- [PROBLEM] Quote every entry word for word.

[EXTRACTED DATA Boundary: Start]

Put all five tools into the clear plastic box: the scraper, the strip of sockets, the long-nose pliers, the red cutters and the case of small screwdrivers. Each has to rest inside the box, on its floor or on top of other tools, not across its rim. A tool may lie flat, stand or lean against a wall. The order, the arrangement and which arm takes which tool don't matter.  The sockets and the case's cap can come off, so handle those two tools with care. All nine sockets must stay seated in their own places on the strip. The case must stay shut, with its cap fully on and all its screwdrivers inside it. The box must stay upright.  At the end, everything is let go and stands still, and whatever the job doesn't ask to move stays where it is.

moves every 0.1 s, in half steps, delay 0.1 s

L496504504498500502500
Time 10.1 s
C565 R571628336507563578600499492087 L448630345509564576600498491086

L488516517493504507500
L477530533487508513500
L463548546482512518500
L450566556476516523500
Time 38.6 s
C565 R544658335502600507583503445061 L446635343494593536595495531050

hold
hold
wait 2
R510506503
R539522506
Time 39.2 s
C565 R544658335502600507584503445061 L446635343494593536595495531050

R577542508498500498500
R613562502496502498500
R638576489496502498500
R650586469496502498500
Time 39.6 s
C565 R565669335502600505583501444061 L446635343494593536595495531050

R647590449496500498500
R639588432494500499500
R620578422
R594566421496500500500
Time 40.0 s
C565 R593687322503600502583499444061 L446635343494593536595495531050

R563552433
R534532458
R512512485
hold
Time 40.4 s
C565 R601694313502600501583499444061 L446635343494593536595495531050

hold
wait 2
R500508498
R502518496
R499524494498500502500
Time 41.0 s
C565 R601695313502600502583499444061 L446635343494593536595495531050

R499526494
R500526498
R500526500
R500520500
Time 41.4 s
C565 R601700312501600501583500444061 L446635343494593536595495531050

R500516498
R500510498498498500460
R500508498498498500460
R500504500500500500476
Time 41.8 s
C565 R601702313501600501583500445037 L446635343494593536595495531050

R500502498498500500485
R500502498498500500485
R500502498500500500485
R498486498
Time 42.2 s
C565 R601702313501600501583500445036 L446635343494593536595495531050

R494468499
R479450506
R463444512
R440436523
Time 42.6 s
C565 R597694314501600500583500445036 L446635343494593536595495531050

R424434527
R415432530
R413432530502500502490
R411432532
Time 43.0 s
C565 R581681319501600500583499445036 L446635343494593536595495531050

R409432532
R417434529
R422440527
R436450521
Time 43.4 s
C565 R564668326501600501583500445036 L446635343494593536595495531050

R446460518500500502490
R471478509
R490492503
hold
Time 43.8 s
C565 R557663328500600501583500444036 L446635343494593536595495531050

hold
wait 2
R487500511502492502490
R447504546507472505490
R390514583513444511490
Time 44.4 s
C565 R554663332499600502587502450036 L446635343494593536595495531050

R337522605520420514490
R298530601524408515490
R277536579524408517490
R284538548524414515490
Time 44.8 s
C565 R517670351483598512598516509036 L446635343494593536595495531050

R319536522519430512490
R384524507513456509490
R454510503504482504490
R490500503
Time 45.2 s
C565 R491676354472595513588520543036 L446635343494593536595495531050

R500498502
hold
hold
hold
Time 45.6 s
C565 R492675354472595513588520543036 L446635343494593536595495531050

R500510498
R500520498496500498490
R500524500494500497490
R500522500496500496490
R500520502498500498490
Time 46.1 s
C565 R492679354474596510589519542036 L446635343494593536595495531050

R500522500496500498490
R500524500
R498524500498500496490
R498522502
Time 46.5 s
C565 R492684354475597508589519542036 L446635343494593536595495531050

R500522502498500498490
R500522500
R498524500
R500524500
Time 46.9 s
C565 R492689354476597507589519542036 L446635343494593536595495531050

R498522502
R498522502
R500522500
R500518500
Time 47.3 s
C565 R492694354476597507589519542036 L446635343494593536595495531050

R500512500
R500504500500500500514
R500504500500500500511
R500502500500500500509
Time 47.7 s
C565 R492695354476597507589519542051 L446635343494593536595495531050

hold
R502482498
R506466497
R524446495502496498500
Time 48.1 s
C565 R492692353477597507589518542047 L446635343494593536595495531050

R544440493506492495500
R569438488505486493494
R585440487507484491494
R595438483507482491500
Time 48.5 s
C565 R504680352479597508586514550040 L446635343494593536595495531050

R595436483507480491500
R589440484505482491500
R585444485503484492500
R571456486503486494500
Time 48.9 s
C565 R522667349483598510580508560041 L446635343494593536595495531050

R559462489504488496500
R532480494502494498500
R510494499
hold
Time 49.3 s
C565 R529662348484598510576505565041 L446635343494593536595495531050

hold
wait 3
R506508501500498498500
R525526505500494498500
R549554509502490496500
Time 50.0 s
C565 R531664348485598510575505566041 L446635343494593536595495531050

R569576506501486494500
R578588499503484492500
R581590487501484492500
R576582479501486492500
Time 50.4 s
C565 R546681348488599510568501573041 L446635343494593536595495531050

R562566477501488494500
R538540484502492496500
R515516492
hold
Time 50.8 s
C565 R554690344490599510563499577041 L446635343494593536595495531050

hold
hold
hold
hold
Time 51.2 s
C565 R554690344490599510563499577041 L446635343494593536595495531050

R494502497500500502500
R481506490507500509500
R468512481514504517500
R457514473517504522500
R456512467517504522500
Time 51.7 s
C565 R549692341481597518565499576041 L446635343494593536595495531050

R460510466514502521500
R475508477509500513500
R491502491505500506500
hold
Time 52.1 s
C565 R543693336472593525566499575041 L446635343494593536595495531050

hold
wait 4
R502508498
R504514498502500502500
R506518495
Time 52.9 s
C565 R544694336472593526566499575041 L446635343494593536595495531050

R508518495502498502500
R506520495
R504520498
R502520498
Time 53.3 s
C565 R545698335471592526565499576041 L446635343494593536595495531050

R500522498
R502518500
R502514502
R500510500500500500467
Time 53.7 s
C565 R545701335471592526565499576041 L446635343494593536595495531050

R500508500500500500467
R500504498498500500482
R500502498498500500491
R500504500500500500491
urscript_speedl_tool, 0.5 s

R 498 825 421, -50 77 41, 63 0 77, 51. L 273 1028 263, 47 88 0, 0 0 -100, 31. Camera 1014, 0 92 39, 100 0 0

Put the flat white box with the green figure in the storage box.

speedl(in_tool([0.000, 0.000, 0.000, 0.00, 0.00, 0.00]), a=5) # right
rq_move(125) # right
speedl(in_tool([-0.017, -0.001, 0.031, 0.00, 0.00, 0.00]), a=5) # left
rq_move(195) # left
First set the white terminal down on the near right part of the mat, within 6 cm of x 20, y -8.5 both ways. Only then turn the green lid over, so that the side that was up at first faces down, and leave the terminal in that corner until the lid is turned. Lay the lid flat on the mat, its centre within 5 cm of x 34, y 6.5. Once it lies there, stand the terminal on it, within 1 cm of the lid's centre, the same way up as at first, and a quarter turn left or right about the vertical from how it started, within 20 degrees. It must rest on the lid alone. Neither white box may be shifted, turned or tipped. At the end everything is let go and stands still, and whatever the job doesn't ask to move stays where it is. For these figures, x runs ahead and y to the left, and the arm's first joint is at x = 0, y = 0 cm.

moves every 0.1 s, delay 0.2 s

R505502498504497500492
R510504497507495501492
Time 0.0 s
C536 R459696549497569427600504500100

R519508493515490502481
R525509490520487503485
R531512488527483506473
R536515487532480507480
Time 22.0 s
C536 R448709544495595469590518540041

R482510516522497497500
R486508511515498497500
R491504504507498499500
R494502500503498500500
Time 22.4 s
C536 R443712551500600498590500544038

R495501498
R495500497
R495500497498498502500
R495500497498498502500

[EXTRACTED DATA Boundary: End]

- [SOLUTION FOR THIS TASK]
Put all five tools into the clear plastic box: the scraper, the strip of sockets, the long-nose pliers, the red cutters and the case of small screwdrivers. Each has to rest inside the box, on its floor or on top of other tools, not across its rim. A tool may lie flat, stand or lean against a wall. The order, the arrangement and which arm takes which tool don't matter.  The sockets and the case's cap can come off, so handle those two tools with care. All nine sockets must stay seated in their own places on the strip. The case must stay shut, with its cap fully on and all its screwdrivers inside it. The box must stay upright.  At the end, everything is let go and stands still, and whatever the job doesn't ask to move stays where it is.

moves every 0.1 s, in half steps, delay 0.1 s

L496504504498500502500
Time 10.1 s
C565 R571628336507563578600499492087 L448630345509564576600498491086

L488516517493504507500
L477530533487508513500
L463548546482512518500
L450566556476516523500
Time 38.6 s
C565 R544658335502600507583503445061 L446635343494593536595495531050

hold
hold
wait 2
R510506503
R539522506
Time 39.2 s
C565 R544658335502600507584503445061 L446635343494593536595495531050

R577542508498500498500
R613562502496502498500
R638576489496502498500
R650586469496502498500
Time 39.6 s
C565 R565669335502600505583501444061 L446635343494593536595495531050

R647590449496500498500
R639588432494500499500
R620578422
R594566421496500500500
Time 40.0 s
C565 R593687322503600502583499444061 L446635343494593536595495531050

R563552433
R534532458
R512512485
hold
Time 40.4 s
C565 R601694313502600501583499444061 L446635343494593536595495531050

hold
wait 2
R500508498
R502518496
R499524494498500502500
Time 41.0 s
C565 R601695313502600502583499444061 L446635343494593536595495531050

R499526494
R500526498
R500526500
R500520500
Time 41.4 s
C565 R601700312501600501583500444061 L446635343494593536595495531050

R500516498
R500510498498498500460
R500508498498498500460
R500504500500500500476
Time 41.8 s
C565 R601702313501600501583500445037 L446635343494593536595495531050

R500502498498500500485
R500502498498500500485
R500502498500500500485
R498486498
Time 42.2 s
C565 R601702313501600501583500445036 L446635343494593536595495531050

R494468499
R479450506
R463444512
R440436523
Time 42.6 s
C565 R597694314501600500583500445036 L446635343494593536595495531050

R424434527
R415432530
R413432530502500502490
R411432532
Time 43.0 s
C565 R581681319501600500583499445036 L446635343494593536595495531050

R409432532
R417434529
R422440527
R436450521
Time 43.4 s
C565 R564668326501600501583500445036 L446635343494593536595495531050

R446460518500500502490
R471478509
R490492503
hold
Time 43.8 s
C565 R557663328500600501583500444036 L446635343494593536595495531050

hold
wait 2
R487500511502492502490
R447504546507472505490
R390514583513444511490
Time 44.4 s
C565 R554663332499600502587502450036 L446635343494593536595495531050

R337522605520420514490
R298530601524408515490
R277536579524408517490
R284538548524414515490
Time 44.8 s
C565 R517670351483598512598516509036 L446635343494593536595495531050

R319536522519430512490
R384524507513456509490
R454510503504482504490
R490500503
Time 45.2 s
C565 R491676354472595513588520543036 L446635343494593536595495531050

R500498502
hold
hold
hold
Time 45.6 s
C565 R492675354472595513588520543036 L446635343494593536595495531050

R500510498
R500520498496500498490
R500524500494500497490
R500522500496500496490
R500520502498500498490
Time 46.1 s
C565 R492679354474596510589519542036 L446635343494593536595495531050

R500522500496500498490
R500524500
R498524500498500496490
R498522502
Time 46.5 s
C565 R492684354475597508589519542036 L446635343494593536595495531050

R500522502498500498490
R500522500
R498524500
R500524500
Time 46.9 s
C565 R492689354476597507589519542036 L446635343494593536595495531050

R498522502
R498522502
R500522500
R500518500
Time 47.3 s
C565 R492694354476597507589519542036 L446635343494593536595495531050

R500512500
R500504500500500500514
R500504500500500500511
R500502500500500500509
Time 47.7 s
C565 R492695354476597507589519542051 L446635343494593536595495531050

hold
R502482498
R506466497
R524446495502496498500
Time 48.1 s
C565 R492692353477597507589518542047 L446635343494593536595495531050

R544440493506492495500
R569438488505486493494
R585440487507484491494
R595438483507482491500
Time 48.5 s
C565 R504680352479597508586514550040 L446635343494593536595495531050

R595436483507480491500
R589440484505482491500
R585444485503484492500
R571456486503486494500
Time 48.9 s
C565 R522667349483598510580508560041 L446635343494593536595495531050

R559462489504488496500
R532480494502494498500
R510494499
hold
Time 49.3 s
C565 R529662348484598510576505565041 L446635343494593536595495531050

hold
wait 3
R506508501500498498500
R525526505500494498500
R549554509502490496500
Time 50.0 s
C565 R531664348485598510575505566041 L446635343494593536595495531050

R569576506501486494500
R578588499503484492500
R581590487501484492500
R576582479501486492500
Time 50.4 s
C565 R546681348488599510568501573041 L446635343494593536595495531050

R562566477501488494500
R538540484502492496500
R515516492
hold
Time 50.8 s
C565 R554690344490599510563499577041 L446635343494593536595495531050

hold
hold
hold
hold
Time 51.2 s
C565 R554690344490599510563499577041 L446635343494593536595495531050

R494502497500500502500
R481506490507500509500
R468512481514504517500
R457514473517504522500
R456512467517504522500
Time 51.7 s
C565 R549692341481597518565499576041 L446635343494593536595495531050

R460510466514502521500
R475508477509500513500
R491502491505500506500
hold
Time 52.1 s
C565 R543693336472593525566499575041 L446635343494593536595495531050

hold
wait 4
R502508498
R504514498502500502500
R506518495
Time 52.9 s
C565 R544694336472593526566499575041 L446635343494593536595495531050

R508518495502498502500
R506520495
R504520498
R502520498
Time 53.3 s
C565 R545698335471592526565499576041 L446635343494593536595495531050

R500522498
R502518500
R502514502
R500510500500500500467
Time 53.7 s
C565 R545701335471592526565499576041 L446635343494593536595495531050

R500508500500500500467
R500504498498500500482
R500502498498500500491
R500504500500500500491
urscript_speedl_tool, 0.5 s

R 498 825 421, -50 77 41, 63 0 77, 51. L 273 1028 263, 47 88 0, 0 0 -100, 31. Camera 1014, 0 92 39, 100 0 0

Put the flat white box with the green figure in the storage box.

speedl(in_tool([0.000, 0.000, 0.000, 0.00, 0.00, 0.00]), a=5) # right
rq_move(125) # right
speedl(in_tool([-0.017, -0.001, 0.031, 0.00, 0.00, 0.00]), a=5) # left
rq_move(195) # left
First set the white terminal down on the near right part of the mat, within 6 cm of x 20, y -8.5 both ways. Only then turn the green lid over, so that the side that was up at first faces down, and leave the terminal in that corner until the lid is turned. Lay the lid flat on the mat, its centre within 5 cm of x 34, y 6.5. Once it lies there, stand the terminal on it, within 1 cm of the lid's centre, the same way up as at first, and a quarter turn left or right about the vertical from how it started, within 20 degrees. It must rest on the lid alone. Neither white box may be shifted, turned or tipped. At the end everything is let go and stands still, and whatever the job doesn't ask to move stays where it is. For these figures, x runs ahead and y to the left, and the arm's first joint is at x = 0, y = 0 cm.

moves every 0.1 s, delay 0.2 s

R505502498504497500492
R510504497507495501492
Time 0.0 s
C536 R459696549497569427600504500100

R519508493515490502481
R525509490520487503485
R531512488527483506473
R536515487532480507480
Time 22.0 s
C536 R448709544495595469590518540041

R482510516522497497500
R486508511515498497500
R491504504507498499500
R494502500503498500500
Time 22.4 s
C536 R443712551500600498590500544038

R495501498
R495500497
R495500497498498502500
R495500497498498502500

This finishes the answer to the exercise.